A Dose of Empathy: Understanding the Root of COVID Vaccine Resistance
The COVID-19 vaccine has been available to the public for nearly a year. Despite many reports on the vaccine’s safety, and the fact that it’s widely available and at no cost, many patients remain hesitant to receive it.
Researchers from Johns Hopkins found that the higher the Social Vulnerability Index (SVI) score of a community, the more likely it was to have high vaccine hesitancy. Counties with high SVI scores had vaccination rates at 17%, compared to 19% in communities with low-moderate SVI ratings.
According to the CDC, “Social vulnerability refers to the potential negative effects on communities caused by external stresses on human health.”
The Johns Hopkins researchers also found that during the first weeks of the vaccine rollout, communities had similar vaccine hesitancy, no matter their SVI score. However, by April, high hesitancy communities quickly emerged.
“By August, the researchers noted a 9-percentage point gulf in vaccine receipt between high- and moderate-hesitancy counties and a 17-percentage point difference between high- and low-hesitancy counties,” wrote Patient Engagement HIT
Racial health disparities also play a role in COVID-19 vaccination.
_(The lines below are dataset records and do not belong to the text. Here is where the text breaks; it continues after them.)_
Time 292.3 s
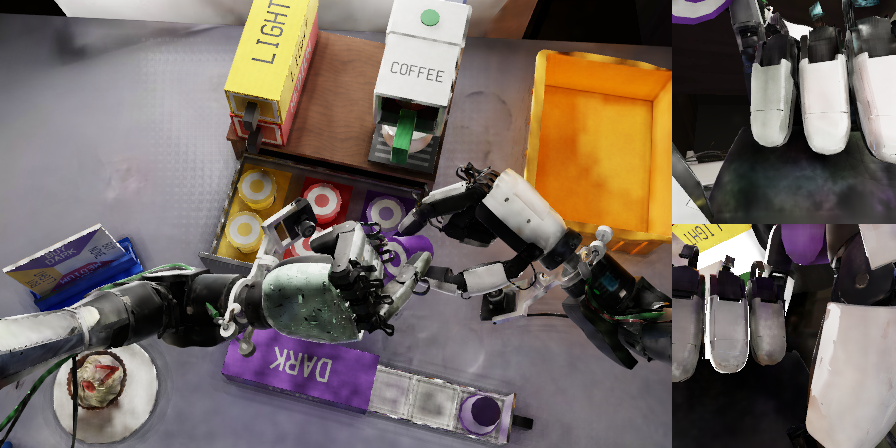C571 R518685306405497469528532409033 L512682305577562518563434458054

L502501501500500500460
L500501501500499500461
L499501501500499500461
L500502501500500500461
Not only are Black patients more likely to have a COVID infection than white patients, they’re also more hesitant to receive the vaccine due to distrust of the medical system due to racism.
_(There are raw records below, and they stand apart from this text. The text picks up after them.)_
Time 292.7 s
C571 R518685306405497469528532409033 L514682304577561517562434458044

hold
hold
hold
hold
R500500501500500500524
In addition to the above factors, Press Ganey found there are four determinants of vaccine hesitancy:
For those who were enthusiastic about the vaccine, researchers found they felt the benefits of the vaccine outweighed the risks and had trust in the safety and efficacy of the vaccine. Patients whose fears were assuaged and who learned about how the vaccine can protect them from COVID-19 were more likely to be vaccine enthusiastic.
What’s contributing to vaccine hesitancy?
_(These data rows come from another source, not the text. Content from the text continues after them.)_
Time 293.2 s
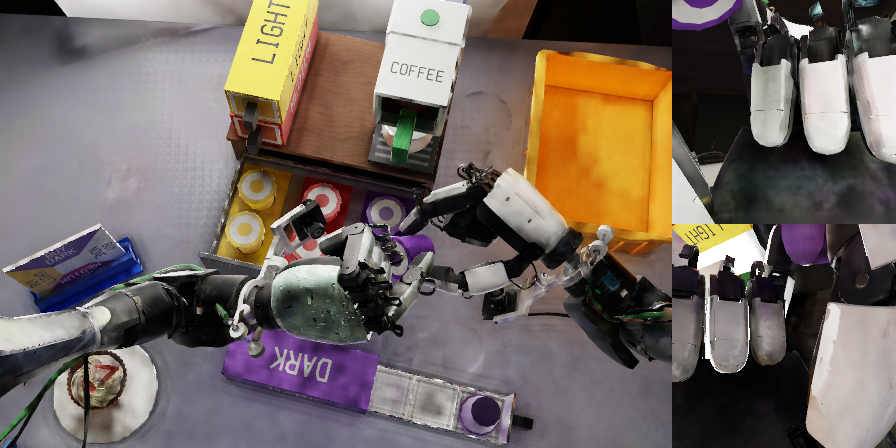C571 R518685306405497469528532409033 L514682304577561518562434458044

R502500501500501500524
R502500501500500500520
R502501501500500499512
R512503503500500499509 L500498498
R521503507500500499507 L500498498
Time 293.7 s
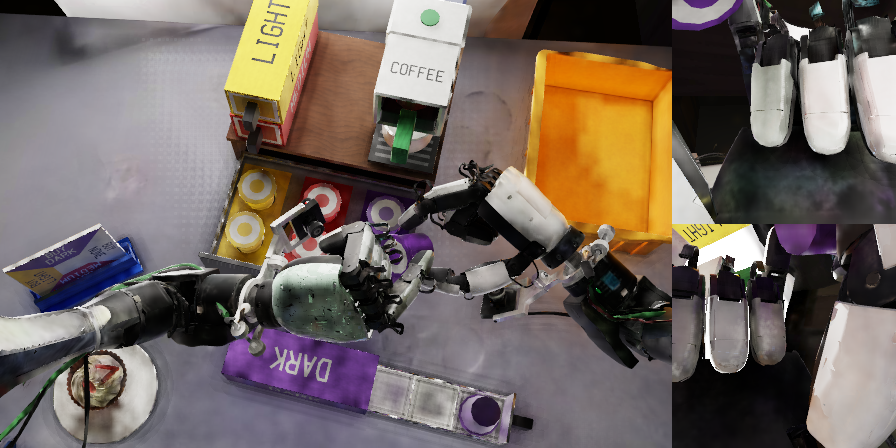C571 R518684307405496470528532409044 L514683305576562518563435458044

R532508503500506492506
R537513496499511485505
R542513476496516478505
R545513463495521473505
Aside from the above reasons, people are hesitant to get vaccinated because they don’t trust the government or government bodies like the Centers for Disease Control (CDC). The CDC hasn’t updated its COVID vaccine breakthrough data since September, which can make some people feel like the agency is hiding something.
Another issue at play is the fear of severe side effects from the vaccine. As more and more people get vaccinated, the FDA and CDC are getting a clearer picture of vaccine adverse events via the Vaccine Adverse Event Reporting System (VAERS).
Celebrities, social media and some news outlets also play a role in vaccine hesitancy by sharing false information about the virus, the vaccine and its side effects.
How to talk to your patient about the vaccine
How you approach your patient about COVID vaccination can influence whether or not they get the shot.
Regardless of where your patient received their information, it’s important to show empathy when listening to their fears and concerns. The CDC recommends being genuinely curious about why the patient feels the way they do. It’s also important to be sensitive to any cultural, religious or other circumstances that may influence how a patient views the vaccine.
Keep in mind that debating and arguing aren’t effective and may actually backfire with someone who has come to your office with fears about the vaccine.
Understanding why your patient feels the way they do and responding with empathy may go a long way in addressing vaccine fears and misinformation.